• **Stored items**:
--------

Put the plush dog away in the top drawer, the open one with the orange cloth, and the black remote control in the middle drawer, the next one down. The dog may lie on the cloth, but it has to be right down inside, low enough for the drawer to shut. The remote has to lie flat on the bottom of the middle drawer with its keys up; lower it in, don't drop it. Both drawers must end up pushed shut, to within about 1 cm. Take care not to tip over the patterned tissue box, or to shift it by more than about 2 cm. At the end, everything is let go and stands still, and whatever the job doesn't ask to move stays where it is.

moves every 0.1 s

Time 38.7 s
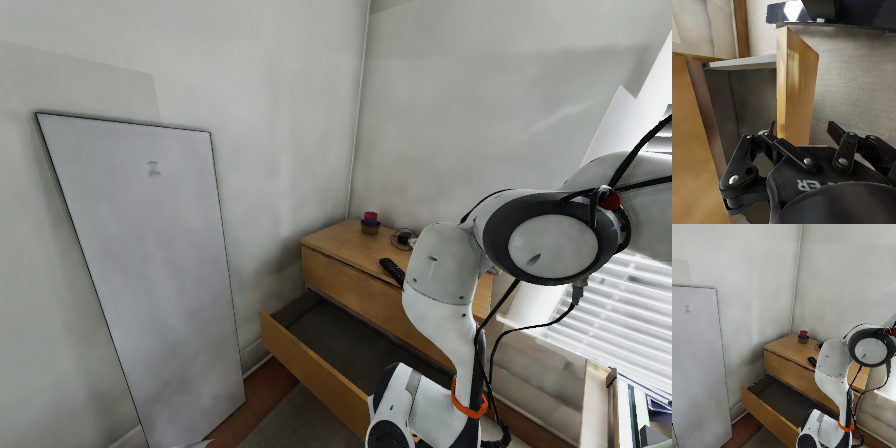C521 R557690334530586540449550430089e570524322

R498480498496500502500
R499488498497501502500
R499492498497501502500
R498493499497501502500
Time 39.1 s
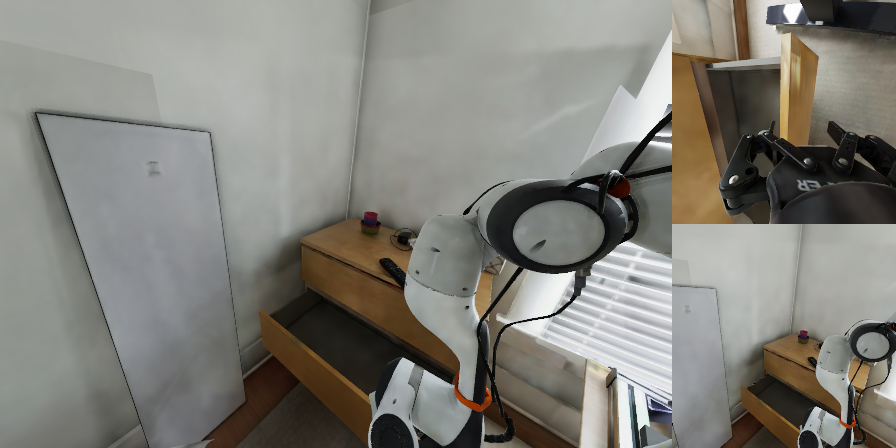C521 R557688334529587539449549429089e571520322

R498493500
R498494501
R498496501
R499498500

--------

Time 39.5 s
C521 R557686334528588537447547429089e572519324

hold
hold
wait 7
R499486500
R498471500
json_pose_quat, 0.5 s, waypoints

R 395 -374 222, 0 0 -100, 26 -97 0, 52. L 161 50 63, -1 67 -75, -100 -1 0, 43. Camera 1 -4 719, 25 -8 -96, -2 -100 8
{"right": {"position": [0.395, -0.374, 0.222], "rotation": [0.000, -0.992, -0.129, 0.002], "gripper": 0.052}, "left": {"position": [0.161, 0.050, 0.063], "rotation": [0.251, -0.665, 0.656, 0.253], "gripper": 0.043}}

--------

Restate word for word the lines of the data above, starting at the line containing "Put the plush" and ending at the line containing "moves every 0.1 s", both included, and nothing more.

Put the plush dog away in the top drawer, the open one with the orange cloth, and the black remote control in the middle drawer, the next one down. The dog may lie on the cloth, but it has to be right down inside, low enough for the drawer to shut. The remote has to lie flat on the bottom of the middle drawer with its keys up; lower it in, don't drop it. Both drawers must end up pushed shut, to within about 1 cm. Take care not to tip over the patterned tissue box, or to shift it by more than about 2 cm. At the end, everything is let go and stands still, and whatever the job doesn't ask to move stays where it is.

moves every 0.1 s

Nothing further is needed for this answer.